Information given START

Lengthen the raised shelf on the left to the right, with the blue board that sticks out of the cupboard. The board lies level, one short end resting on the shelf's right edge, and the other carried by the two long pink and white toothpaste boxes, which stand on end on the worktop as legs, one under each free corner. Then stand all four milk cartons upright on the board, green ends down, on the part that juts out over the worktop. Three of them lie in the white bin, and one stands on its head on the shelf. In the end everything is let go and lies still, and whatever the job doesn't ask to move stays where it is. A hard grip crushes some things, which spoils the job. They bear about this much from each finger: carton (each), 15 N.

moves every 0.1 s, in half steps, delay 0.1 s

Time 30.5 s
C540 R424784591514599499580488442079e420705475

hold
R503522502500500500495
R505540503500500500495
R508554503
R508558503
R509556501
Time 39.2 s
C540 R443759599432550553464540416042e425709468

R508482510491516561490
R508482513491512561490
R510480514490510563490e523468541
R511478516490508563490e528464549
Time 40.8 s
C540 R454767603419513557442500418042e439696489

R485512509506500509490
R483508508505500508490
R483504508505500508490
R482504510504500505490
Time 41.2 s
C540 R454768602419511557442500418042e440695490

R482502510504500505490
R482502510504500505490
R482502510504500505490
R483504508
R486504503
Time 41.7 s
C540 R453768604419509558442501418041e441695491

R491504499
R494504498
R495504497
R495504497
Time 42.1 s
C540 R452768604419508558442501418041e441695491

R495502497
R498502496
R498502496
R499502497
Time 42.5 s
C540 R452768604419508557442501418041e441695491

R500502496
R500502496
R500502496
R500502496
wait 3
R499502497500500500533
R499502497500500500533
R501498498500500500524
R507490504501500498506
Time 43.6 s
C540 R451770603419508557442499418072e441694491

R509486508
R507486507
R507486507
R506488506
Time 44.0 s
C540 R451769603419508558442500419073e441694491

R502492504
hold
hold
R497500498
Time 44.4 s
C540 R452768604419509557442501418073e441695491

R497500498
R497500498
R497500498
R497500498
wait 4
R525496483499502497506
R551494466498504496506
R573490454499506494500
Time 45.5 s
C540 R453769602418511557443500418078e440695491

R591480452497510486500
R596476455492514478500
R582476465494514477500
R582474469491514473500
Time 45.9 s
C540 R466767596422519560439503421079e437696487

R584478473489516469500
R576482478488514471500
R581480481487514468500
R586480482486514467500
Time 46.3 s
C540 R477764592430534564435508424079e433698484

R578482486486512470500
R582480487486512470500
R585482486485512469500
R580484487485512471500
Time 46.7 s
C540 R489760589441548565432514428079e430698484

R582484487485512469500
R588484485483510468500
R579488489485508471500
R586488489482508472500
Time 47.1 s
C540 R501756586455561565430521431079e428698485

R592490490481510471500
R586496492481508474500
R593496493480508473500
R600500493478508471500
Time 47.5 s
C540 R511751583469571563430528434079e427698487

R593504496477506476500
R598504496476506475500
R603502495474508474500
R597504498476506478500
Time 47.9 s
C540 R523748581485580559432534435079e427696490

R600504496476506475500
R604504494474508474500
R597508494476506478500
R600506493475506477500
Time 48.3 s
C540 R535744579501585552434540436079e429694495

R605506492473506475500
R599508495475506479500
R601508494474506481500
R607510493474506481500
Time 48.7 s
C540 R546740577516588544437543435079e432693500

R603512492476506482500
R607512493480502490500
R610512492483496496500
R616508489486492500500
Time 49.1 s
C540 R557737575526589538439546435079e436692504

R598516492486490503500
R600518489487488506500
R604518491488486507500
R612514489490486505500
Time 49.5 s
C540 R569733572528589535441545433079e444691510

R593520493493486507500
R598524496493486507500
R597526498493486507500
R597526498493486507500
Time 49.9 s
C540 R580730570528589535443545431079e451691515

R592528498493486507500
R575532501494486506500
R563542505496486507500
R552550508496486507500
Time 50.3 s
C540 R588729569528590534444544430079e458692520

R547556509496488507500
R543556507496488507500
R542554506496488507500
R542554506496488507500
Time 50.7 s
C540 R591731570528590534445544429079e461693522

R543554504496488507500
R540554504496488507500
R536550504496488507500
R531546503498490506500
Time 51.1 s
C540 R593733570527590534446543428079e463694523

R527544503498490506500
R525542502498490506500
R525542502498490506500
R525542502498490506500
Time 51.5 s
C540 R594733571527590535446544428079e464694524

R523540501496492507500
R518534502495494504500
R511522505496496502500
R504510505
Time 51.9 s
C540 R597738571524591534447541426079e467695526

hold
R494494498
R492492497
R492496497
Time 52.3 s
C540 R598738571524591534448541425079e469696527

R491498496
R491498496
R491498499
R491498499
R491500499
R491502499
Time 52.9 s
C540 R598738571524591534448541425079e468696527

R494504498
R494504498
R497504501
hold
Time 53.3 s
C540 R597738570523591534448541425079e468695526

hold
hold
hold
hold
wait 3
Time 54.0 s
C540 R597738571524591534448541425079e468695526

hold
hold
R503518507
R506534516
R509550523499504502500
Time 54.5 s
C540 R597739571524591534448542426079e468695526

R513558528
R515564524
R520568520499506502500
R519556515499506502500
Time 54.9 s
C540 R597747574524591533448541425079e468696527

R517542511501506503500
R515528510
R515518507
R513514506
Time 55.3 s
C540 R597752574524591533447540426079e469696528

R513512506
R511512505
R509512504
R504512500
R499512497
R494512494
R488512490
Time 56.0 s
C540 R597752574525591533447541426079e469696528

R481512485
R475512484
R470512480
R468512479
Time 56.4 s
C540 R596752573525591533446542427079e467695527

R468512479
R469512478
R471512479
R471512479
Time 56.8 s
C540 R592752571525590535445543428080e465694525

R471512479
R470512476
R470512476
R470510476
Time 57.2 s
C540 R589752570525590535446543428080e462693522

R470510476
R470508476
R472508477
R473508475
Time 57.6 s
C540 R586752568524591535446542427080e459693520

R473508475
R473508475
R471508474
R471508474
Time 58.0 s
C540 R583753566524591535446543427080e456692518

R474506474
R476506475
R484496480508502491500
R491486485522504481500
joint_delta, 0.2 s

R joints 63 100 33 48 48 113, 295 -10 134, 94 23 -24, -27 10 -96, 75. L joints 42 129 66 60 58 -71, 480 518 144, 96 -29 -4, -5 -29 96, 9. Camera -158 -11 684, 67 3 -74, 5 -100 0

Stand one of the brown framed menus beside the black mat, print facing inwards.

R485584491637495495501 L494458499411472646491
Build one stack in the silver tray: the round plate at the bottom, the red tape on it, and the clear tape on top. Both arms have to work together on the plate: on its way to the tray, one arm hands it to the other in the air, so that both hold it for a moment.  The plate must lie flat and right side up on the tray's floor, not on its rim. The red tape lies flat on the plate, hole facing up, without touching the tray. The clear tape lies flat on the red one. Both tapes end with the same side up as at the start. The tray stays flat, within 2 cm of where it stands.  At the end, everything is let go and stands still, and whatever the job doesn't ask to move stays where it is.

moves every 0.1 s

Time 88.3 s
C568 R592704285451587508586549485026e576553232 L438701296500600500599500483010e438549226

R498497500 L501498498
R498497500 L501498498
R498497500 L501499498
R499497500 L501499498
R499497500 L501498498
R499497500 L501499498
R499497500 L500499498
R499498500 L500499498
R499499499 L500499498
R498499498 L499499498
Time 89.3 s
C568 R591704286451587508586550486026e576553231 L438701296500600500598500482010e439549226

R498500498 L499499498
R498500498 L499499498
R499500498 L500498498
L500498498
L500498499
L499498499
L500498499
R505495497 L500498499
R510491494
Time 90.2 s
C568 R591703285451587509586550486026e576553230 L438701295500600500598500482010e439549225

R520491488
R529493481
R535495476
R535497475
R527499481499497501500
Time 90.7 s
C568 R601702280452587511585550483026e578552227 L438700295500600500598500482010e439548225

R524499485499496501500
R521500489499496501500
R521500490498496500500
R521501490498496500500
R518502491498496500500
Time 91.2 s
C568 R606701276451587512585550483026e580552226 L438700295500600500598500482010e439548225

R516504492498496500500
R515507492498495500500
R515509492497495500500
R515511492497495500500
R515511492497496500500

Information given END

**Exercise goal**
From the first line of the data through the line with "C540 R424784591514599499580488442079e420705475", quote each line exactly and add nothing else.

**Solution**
Lengthen the raised shelf on the left to the right, with the blue board that sticks out of the cupboard. The board lies level, one short end resting on the shelf's right edge, and the other carried by the two long pink and white toothpaste boxes, which stand on end on the worktop as legs, one under each free corner. Then stand all four milk cartons upright on the board, green ends down, on the part that juts out over the worktop. Three of them lie in the white bin, and one stands on its head on the shelf. In the end everything is let go and lies still, and whatever the job doesn't ask to move stays where it is. A hard grip crushes some things, which spoils the job. They bear about this much from each finger: carton (each), 15 N.

moves every 0.1 s, in half steps, delay 0.1 s

Time 30.5 s
C540 R424784591514599499580488442079e420705475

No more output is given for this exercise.